Début 2012, le Comité du prix Nobel de la paix aurait été soumis à une enquête d'une commission de bienfaisance suédoise à cause de sa « sélection politisée des candidats ». Je ne sais pas si cette enquête a abouti à quoi que ce soit mais la plainte première était que le comité fait l'opposé de ce que son fondateur souhaitait à l'origine :
« L'intention de Nobel était de récompenser la promotion de la paix et de diminuer le rôle du pouvoir militaire dans les affaires internationales... et il avait en tête le mouvement pacifiste, c'est-à-dire le développement actif de lois et d'institutions internationales, un nouvel ordre planétaire où les nations peuvent baisser les armes nationales en toute sécurité. »Décerner le prix Nobel de la paix 2013 à une organisation internationale utilisée comme outil politique par les fauteurs de guerre, le place dans la même catégorie de « sélection politisé » douteuse.

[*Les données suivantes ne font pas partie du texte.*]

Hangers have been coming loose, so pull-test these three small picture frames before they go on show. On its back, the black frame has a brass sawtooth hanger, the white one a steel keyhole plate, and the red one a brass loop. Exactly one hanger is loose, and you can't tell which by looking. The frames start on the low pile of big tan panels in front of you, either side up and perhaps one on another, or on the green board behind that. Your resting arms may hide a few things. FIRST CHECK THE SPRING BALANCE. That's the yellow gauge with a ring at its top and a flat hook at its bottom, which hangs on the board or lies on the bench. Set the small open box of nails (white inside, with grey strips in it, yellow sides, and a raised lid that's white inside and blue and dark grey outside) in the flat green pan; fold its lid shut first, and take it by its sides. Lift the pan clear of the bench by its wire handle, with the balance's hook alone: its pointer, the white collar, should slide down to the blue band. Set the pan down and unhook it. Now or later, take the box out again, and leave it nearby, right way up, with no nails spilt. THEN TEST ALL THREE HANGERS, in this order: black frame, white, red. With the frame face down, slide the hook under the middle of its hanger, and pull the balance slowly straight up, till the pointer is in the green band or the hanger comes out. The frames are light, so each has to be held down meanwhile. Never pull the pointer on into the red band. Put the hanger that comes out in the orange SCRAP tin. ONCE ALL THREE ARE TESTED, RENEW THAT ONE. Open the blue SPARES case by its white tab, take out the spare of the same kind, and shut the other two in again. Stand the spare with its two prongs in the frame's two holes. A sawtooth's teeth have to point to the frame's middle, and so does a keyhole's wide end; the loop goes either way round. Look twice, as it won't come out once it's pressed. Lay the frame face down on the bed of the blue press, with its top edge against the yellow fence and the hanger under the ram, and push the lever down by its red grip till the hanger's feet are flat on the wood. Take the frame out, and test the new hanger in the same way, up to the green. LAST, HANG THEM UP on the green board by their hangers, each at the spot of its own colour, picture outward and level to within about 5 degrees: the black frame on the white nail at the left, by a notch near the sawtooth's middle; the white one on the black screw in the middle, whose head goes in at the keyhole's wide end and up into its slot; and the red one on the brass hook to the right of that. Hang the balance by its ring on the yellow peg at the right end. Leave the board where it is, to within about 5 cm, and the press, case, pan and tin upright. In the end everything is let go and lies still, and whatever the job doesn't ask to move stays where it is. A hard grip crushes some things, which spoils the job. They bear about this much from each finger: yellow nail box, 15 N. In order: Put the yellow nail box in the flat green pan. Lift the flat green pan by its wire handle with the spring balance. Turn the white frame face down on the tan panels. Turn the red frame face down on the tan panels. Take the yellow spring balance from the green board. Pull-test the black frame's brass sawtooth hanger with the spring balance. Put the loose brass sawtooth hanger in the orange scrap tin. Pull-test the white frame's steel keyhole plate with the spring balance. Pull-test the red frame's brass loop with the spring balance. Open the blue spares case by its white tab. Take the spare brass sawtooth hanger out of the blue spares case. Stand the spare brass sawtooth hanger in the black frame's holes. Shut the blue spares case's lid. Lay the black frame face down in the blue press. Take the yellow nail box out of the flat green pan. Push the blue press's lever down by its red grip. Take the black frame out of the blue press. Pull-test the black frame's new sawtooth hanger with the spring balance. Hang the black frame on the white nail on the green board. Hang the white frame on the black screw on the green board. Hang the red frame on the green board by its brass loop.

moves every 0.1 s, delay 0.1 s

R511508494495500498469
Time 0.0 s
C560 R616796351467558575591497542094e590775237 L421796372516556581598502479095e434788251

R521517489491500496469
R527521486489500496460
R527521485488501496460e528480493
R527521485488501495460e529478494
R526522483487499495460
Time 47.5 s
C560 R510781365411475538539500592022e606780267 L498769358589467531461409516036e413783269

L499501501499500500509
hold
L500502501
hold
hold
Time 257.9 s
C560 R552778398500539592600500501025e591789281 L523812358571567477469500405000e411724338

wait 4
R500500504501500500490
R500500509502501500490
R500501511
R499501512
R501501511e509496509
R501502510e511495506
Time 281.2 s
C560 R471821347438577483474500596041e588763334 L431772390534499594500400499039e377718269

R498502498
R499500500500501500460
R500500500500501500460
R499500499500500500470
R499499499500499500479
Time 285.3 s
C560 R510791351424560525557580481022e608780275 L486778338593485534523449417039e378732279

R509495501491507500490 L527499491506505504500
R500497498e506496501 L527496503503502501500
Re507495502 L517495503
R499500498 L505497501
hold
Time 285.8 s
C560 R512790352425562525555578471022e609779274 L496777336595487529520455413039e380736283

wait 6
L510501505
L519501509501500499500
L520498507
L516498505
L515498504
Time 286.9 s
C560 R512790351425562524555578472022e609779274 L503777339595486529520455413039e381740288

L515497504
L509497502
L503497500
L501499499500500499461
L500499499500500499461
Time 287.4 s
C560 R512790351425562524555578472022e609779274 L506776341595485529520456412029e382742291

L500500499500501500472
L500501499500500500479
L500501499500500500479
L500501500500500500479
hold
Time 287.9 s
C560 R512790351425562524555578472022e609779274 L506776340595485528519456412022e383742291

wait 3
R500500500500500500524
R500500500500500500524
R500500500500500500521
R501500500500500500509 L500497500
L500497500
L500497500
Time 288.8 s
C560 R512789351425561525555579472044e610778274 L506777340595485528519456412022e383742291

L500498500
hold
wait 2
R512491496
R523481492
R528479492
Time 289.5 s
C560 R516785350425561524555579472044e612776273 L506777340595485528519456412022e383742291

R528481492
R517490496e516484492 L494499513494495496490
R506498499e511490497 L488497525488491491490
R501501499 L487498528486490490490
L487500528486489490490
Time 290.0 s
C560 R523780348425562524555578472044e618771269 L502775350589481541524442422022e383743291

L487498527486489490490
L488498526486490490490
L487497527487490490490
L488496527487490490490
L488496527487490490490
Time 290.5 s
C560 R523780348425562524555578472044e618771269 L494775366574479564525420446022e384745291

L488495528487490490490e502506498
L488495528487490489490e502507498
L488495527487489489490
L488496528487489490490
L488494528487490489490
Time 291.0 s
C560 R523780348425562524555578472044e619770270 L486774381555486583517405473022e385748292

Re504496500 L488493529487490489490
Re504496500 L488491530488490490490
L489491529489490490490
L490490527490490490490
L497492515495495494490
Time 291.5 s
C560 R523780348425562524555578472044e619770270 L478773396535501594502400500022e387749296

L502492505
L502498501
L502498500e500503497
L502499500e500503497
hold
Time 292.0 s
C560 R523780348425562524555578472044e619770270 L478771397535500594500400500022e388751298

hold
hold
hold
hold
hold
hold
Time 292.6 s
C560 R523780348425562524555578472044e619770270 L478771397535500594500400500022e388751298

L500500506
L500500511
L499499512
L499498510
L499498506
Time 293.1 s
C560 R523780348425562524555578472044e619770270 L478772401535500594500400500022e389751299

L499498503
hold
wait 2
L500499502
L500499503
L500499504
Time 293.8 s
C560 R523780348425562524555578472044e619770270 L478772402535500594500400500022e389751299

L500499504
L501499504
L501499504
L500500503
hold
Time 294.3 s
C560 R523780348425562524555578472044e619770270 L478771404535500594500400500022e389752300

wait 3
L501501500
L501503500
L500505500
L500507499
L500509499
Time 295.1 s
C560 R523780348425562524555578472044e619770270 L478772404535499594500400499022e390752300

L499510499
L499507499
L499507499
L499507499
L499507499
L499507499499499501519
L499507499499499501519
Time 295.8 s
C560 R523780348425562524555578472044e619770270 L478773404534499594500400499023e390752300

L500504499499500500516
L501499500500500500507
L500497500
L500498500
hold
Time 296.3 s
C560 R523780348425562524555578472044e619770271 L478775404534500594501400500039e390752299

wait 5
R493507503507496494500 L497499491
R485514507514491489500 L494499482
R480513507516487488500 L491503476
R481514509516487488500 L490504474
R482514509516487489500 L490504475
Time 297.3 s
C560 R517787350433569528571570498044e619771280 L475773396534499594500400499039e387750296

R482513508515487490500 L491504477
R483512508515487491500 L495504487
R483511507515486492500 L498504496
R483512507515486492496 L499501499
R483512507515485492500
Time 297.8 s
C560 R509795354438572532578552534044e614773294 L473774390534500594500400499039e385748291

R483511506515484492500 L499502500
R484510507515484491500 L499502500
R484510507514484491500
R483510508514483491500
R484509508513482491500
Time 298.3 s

Décerner à l'OIAC le prix Nobel de la paix sert à renforcer la fausse norme décrétée par les va-t-en-guerre (la « ligne rouge » d'Obama) que la possession d'AMD, d'armes chimiques, de bombes atomiques, etc. - à savoir la simple éventualité qu'un autre pays puisse utiliser la technologie à des fins malveillantes, en supposant qu'ils disposent seulement de ce genre de technologie - est « Mère de tous les crimes de guerre ».
Ça ne l'est pas, évidemment.
Selon la loi internationale, bombarder des civils est un crime de guerre.
Selon la loi internationale, bombarder des infrastructures civiles est un crime de guerre.
Selon la loi internationale, torturer est un crime de guerre.
Selon la loi internationale, utiliser réellement des AMD, sur d'autres pays et contre son propre peuple, est un crime de guerre.
Les États-Unis et leurs alliés paradent sur la scène internationale en décriant les soi-disant pré-crimes des autres pendant qu'ils commettent activement des crimes de guerre très réels tous les jours et ce depuis ces cent dernières années.
C'est pourquoi on ne pourra jamais suffisamment répéter ce qui doit l'être : les psychopathes dirigent notre monde.